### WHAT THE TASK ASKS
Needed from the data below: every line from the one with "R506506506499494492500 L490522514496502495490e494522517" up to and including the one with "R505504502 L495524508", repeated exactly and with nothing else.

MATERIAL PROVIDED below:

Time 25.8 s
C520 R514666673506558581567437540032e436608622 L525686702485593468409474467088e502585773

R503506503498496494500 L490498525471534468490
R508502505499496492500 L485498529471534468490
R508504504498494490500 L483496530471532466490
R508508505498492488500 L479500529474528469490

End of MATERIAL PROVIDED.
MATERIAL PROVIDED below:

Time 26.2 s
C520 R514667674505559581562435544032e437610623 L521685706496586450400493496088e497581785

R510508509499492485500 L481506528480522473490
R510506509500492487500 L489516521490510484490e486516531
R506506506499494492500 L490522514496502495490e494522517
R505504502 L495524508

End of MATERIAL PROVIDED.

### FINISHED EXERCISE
R506506506499494492500 L490522514496502495490e494522517
R505504502 L495524508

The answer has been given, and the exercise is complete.